Mesdames, Messieurs,

Mon émotion est grande et ma joie est intense de me trouver ici à Wroclaw, dans la maison familiale d’Edith Stein, en ce jour de sa fête.

Je suis très honoré de me trouver parmi vous, membres de l’Association Edith Stein de Wroclaw pour recevoir avec d’autres le Prix 2023.

Ce fut une grande surprise quand j’ai appris par un appel téléphonique de madame Maria Kromp-Zaleska, directrice de cette maison, que j’étais l’un des lauréats du Prix Edith Stein 2023.

Je l’ai reçu comme un clin d’œil d’Edith elle-même.

En effet, étant au couvent de Lisieux depuis 12 ans, j’étais plus amené à travailler et à parler de la « petite Thérèse ». Mais ces derniers mois Edith se faisait plus présente à travers la rédaction d’une retraite spirituelle : Centrer sa vie sur le Christ avec Edith Stein, qui sera publiée en mai 2024 ; la préparation d’une session de formation de jeunes carmélites sur les vœux, où je vais présenter la pensée et les écrits de sœur Thérèse Bénédicte de la Croix ; enfin la préparation d’une retraite pèlerinage pour les prêtres du diocèse de Chartres sur les pas d’Edith à Beuron, Spire, Cologne et Echt.

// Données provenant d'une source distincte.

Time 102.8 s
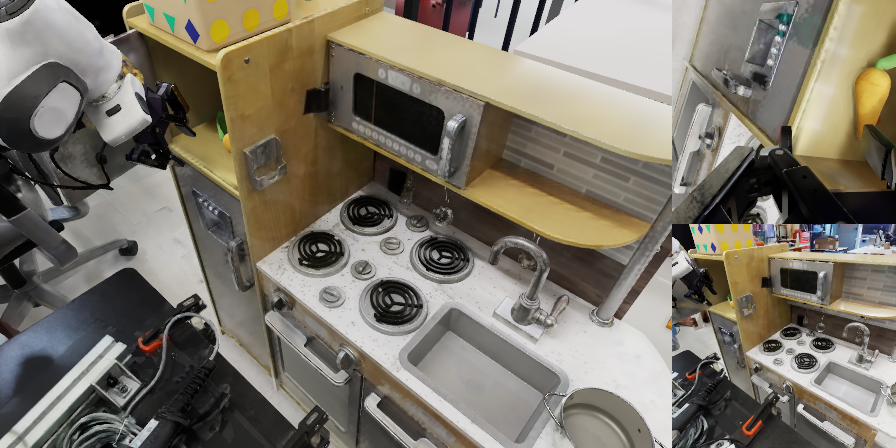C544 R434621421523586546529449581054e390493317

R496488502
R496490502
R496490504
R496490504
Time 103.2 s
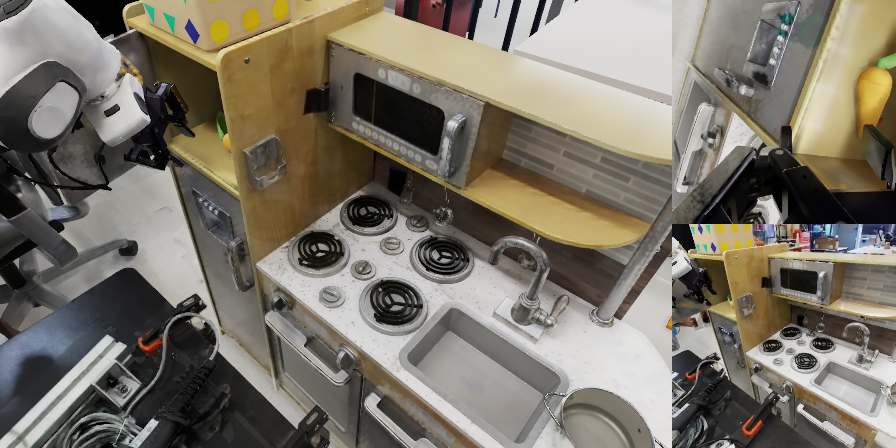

Il y a bientôt quarante ans que j’ai découvert Edith Stein à travers La Science de la Croix que les carmélites de Besançon m’ont offert en 1985, alors que j’étais encore séminariste.

J’ai été séduit et conquis. J’ai alors cherché à mieux la connaître par diverses biographies et par ses écrits. De manière providentielle, j’ai reçu deux petits opuscules : La prière de l’Église et Le Mystère de Noël, auxquels vont s’ajouter des extraits de ses conférences, sous le titre La femme et sa destinée.

Ce n’est donc pas d’abord la philosophe que j’ai rencontrée, mais la femme de foi, la croyante, la chrétienne, celle qui s’émerveille devant le mystère de l’Incarnation rédemptrice et qui en parle avec simplicité et profondeur. J’ai beaucoup goûté ses conférences sur la femme dont l’actualité et la pertinence me semblaient – et me semblent toujours – d’une grande actualité pour notre monde.

Par divers articles et par des sessions, j’ai cherché à faire connaître sa vie et son message.

En 2003 et en 2004, j’ai eu la chance de pouvoir vivre deux temps de pèlerinage sur les pas d’Edith. Ce fut ma première venue à Wroclaw.

Ces deux pèlerinages m’ont donné l’idée de réaliser un album présentant sa vie et sa pensée avec de nombreuses illustrations. En 2009 paraissait aux Éditions du Cerf, Devant Dieu pour tous, vie et message d’Edith Stein, ouvrage pour lequel j’ai reçu le prix de l’Humanisme chrétien 2010.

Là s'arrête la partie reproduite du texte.